Although many Greeks admired the Spartan way of life, the typical Spartan was crude and aggressive, took few baths, and spoke few words. According to Plutarch:

 

  • One may judge their character by their jokes; for they are taught never to talk at random,
  • nor to utter a syllable that does not contain some thought. For example, when one of them was invited to hear a man imitate the nightingale, he answered, "I have heard the original." ^6

    [Footnote 6: Plutarch Lives "Lycurgus" 20.]

    Spartan girls also received state training in order to become healthy mothers of warrior sons.

    Clad in short tunics, which other Greeks thought immodest, they engaged in running, wrestling, and throwing the discus and javelin.

    As their men marched off to war, Spartan women bade them a laconic farewell: "Come back with your shield or on it."

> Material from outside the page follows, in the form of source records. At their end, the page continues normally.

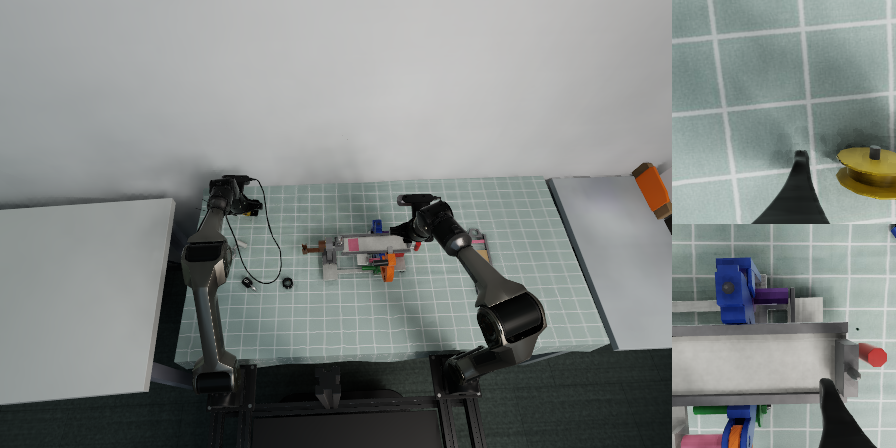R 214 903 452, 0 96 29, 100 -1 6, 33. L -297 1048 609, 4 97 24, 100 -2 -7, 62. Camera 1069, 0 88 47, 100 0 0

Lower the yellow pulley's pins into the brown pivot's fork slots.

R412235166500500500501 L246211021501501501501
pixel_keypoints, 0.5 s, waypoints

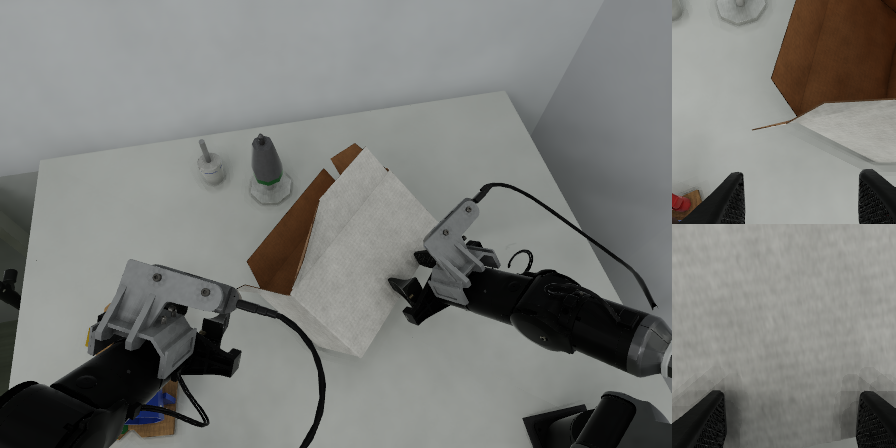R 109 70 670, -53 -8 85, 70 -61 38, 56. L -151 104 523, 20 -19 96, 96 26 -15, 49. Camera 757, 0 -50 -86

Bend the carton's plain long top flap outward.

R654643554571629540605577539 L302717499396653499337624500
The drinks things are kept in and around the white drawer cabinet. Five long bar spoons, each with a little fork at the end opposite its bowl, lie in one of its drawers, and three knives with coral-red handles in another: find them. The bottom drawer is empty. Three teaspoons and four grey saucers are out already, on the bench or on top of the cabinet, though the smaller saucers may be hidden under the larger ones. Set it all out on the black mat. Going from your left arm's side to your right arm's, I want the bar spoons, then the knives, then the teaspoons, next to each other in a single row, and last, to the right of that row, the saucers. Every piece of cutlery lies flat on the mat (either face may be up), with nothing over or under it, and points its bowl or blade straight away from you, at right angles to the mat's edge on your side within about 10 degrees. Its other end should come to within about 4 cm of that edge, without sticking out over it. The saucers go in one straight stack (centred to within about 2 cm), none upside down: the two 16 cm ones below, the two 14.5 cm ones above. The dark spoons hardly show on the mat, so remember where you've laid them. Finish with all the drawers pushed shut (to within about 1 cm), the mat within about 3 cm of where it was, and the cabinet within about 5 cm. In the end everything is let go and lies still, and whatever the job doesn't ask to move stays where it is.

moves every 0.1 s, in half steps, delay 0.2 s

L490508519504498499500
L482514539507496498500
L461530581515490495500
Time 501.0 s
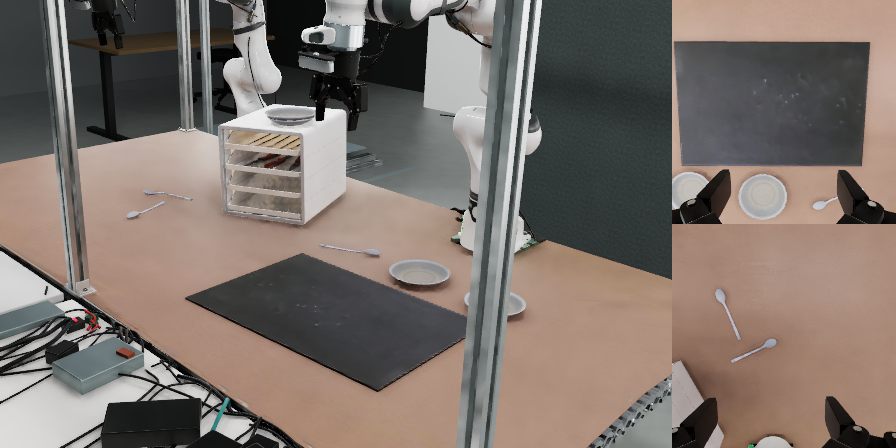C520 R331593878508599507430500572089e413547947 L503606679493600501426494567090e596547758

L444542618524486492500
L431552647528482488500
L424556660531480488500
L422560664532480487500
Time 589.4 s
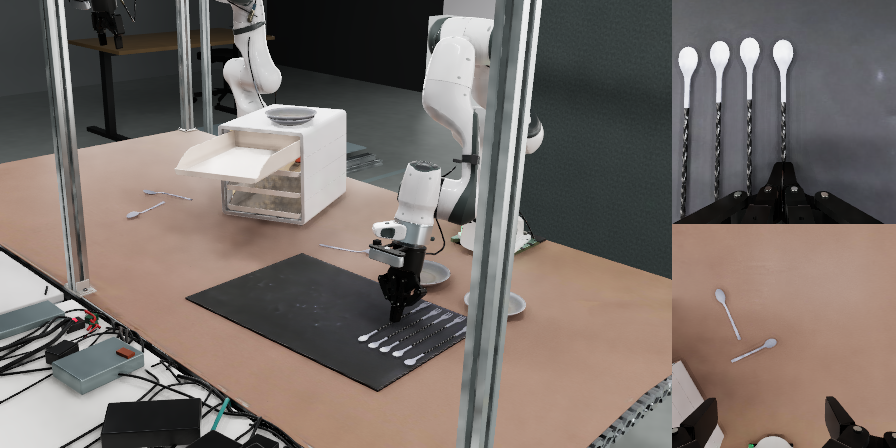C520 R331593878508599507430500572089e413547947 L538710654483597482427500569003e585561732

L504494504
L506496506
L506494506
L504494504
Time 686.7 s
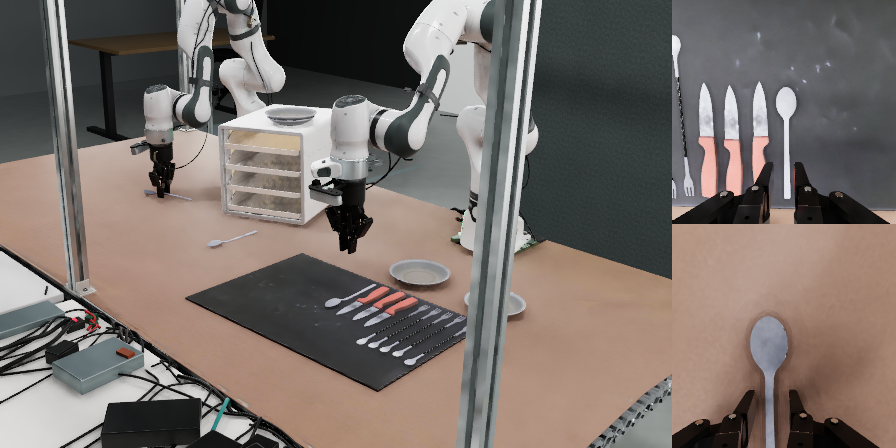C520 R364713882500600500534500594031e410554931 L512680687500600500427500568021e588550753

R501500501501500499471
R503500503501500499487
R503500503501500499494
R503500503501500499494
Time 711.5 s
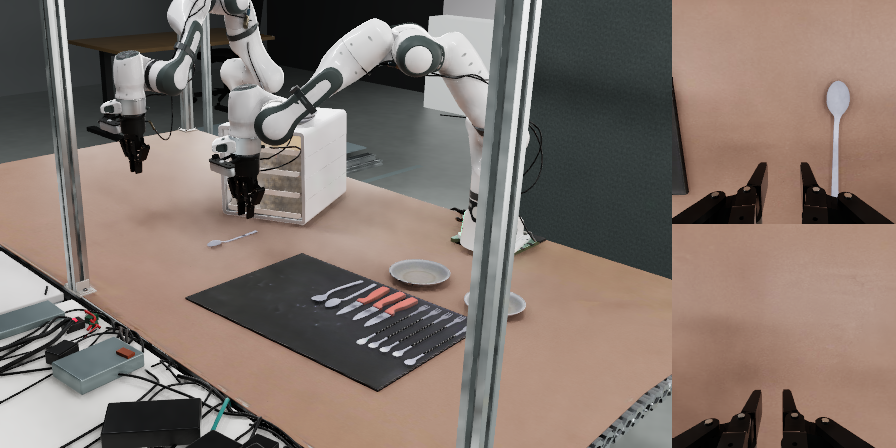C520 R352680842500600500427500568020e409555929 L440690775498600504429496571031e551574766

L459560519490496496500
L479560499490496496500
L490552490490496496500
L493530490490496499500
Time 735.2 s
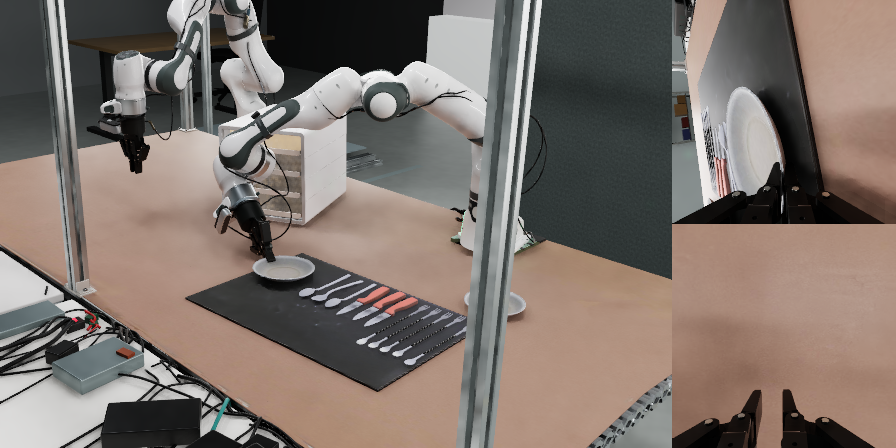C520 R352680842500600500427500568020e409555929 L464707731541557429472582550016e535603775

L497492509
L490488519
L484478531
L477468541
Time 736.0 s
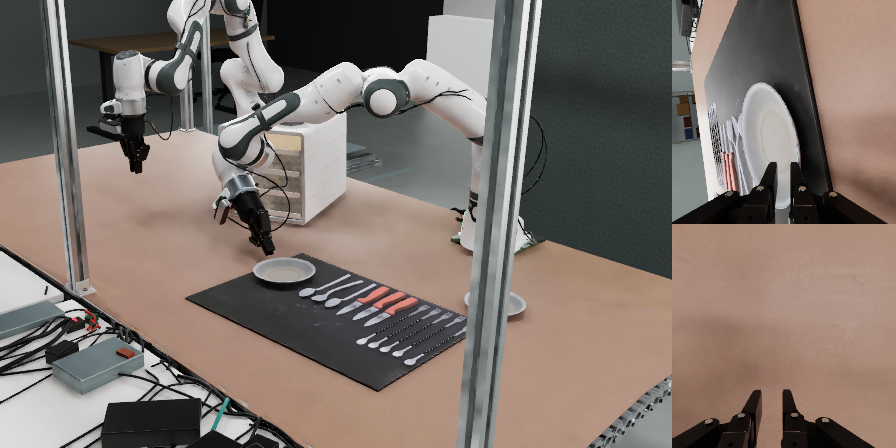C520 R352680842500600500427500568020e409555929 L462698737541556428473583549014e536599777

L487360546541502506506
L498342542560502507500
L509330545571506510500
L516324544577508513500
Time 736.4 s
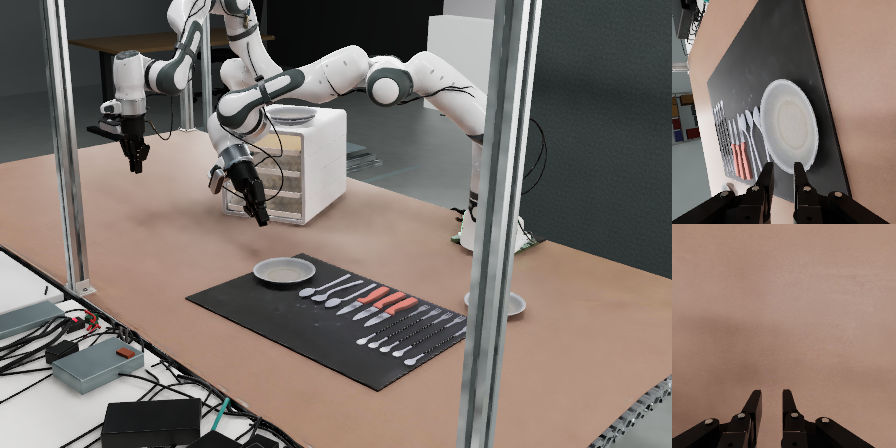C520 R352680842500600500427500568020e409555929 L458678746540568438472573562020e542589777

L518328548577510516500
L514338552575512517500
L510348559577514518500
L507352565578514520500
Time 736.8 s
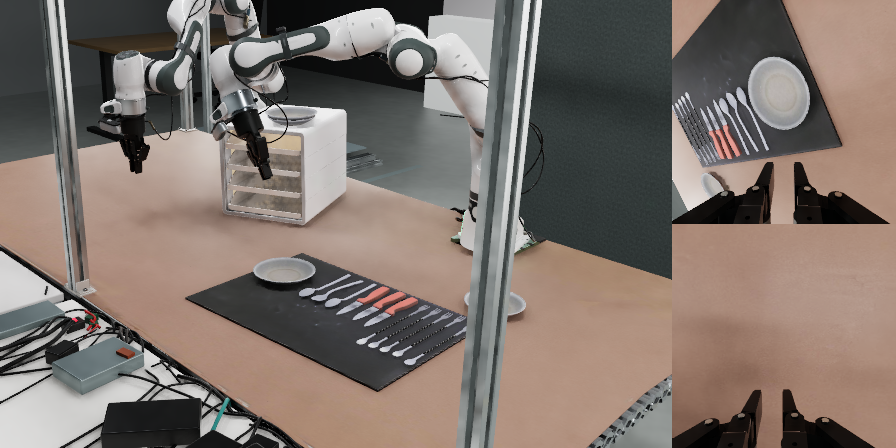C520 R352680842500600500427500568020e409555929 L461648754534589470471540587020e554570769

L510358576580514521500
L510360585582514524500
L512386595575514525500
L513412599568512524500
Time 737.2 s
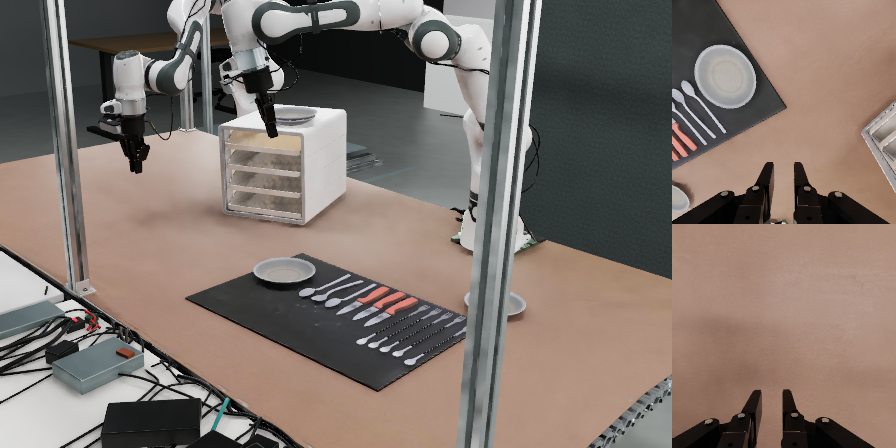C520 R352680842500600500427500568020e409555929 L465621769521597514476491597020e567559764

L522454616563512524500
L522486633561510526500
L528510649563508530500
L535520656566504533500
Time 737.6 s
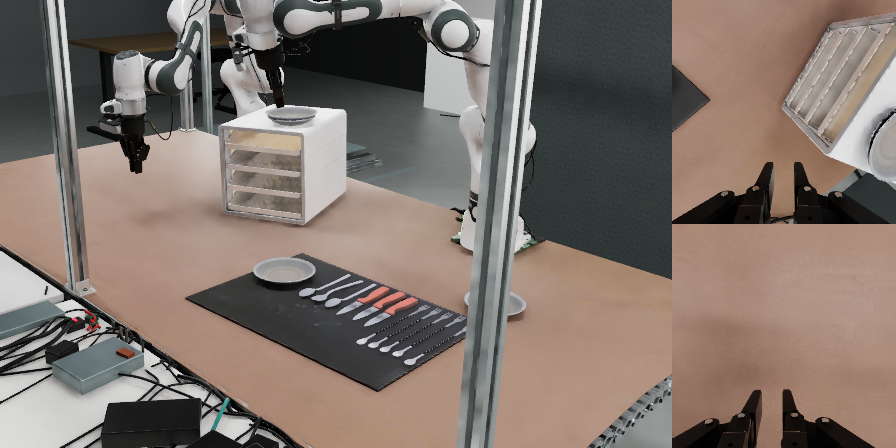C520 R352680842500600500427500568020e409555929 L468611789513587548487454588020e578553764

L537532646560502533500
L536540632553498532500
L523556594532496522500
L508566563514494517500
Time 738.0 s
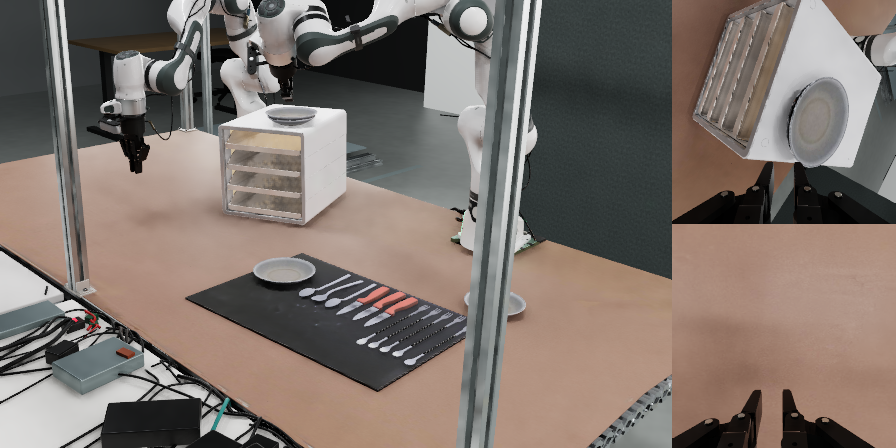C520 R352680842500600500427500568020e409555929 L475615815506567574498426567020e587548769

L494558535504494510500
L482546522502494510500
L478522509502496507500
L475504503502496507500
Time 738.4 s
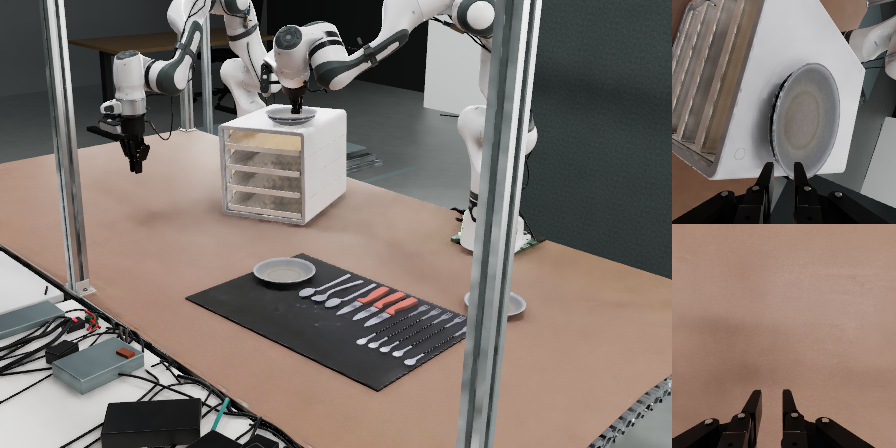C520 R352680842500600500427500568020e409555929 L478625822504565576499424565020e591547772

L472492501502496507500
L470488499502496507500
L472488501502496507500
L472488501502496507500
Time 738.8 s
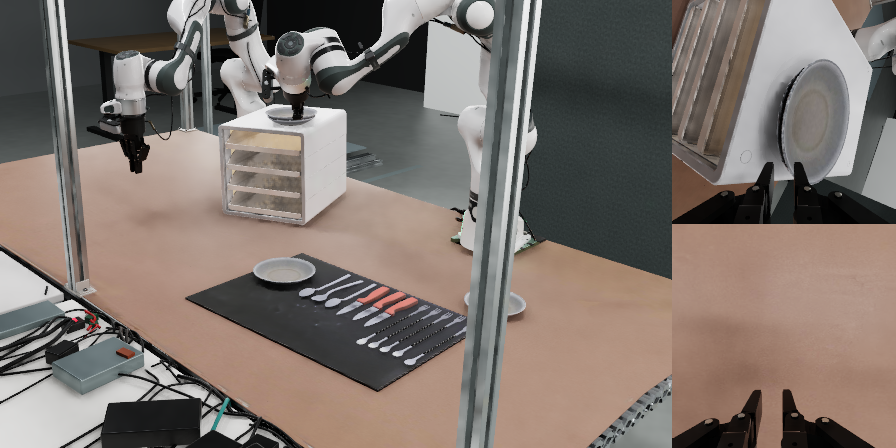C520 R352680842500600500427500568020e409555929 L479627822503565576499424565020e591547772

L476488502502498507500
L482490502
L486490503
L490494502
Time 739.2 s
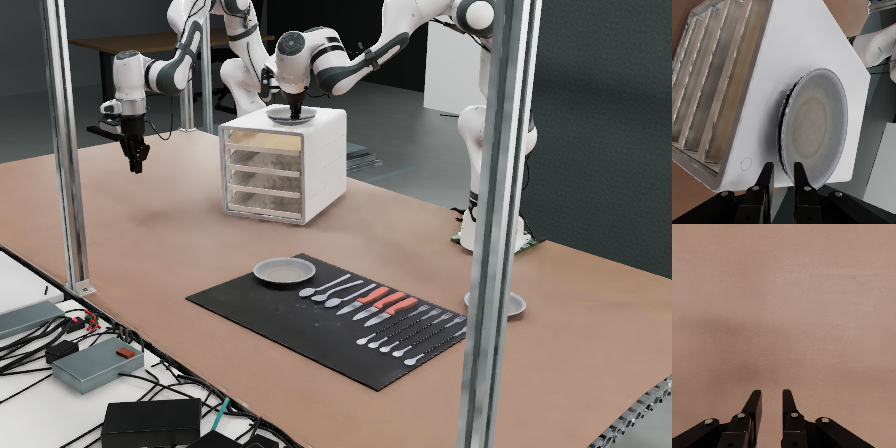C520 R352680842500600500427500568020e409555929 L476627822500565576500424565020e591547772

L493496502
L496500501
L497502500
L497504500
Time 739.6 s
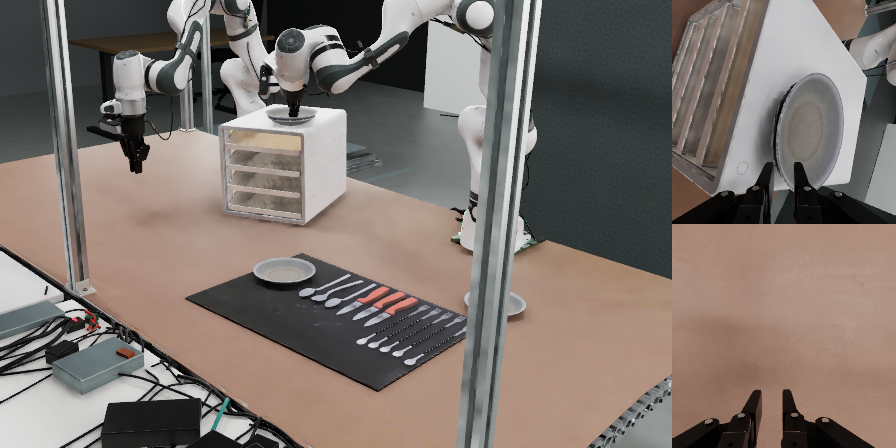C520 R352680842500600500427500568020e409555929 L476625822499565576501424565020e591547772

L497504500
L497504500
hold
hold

    According to Plutarch, the Spartans

    did away with all seclusion and retirement for

  • women, and ordained that girls, no less than boys, should go naked in processions, and dance and sing at festivals in the presence of the young men....
  • This nakedness of the maidens had in it nothing disgraceful.

    It was done modestly, not licentiously, and it produced habits of simplicity and taught them to desire good health and beauty of body, and to love honor and courage no less than the men.

    This it was that made them speak and think as Gorgo, the wife of Leonidas, is said to have done.

    Some foreign lady, it seems, said to her, "You Spartan women are the only ones who rule men." She answered, "Yes, for we are the only ones who give birth to men."

    While Sparta developed the finest military machine in Greece, it remained backward culturally and economically.

    Trade and travel were prohibited because the city fathers feared that alien ideas might disturb the status quo.

    Sparta is a classic example of how intellectual stagnation accompanies rigid social conformity and military regimentation.

    To provide additional assurance that its helots remained uncontaminated by democratic ideas, Sparta allied itself with oligarchic parties in other Peloponnesian states and aided them in suppressing their democratic opponents.

    The resulting Spartan League of oligarchic states, in operation by the end of the sixth century B.C., was shortly to be faced by an Athenian-led union of democratic states.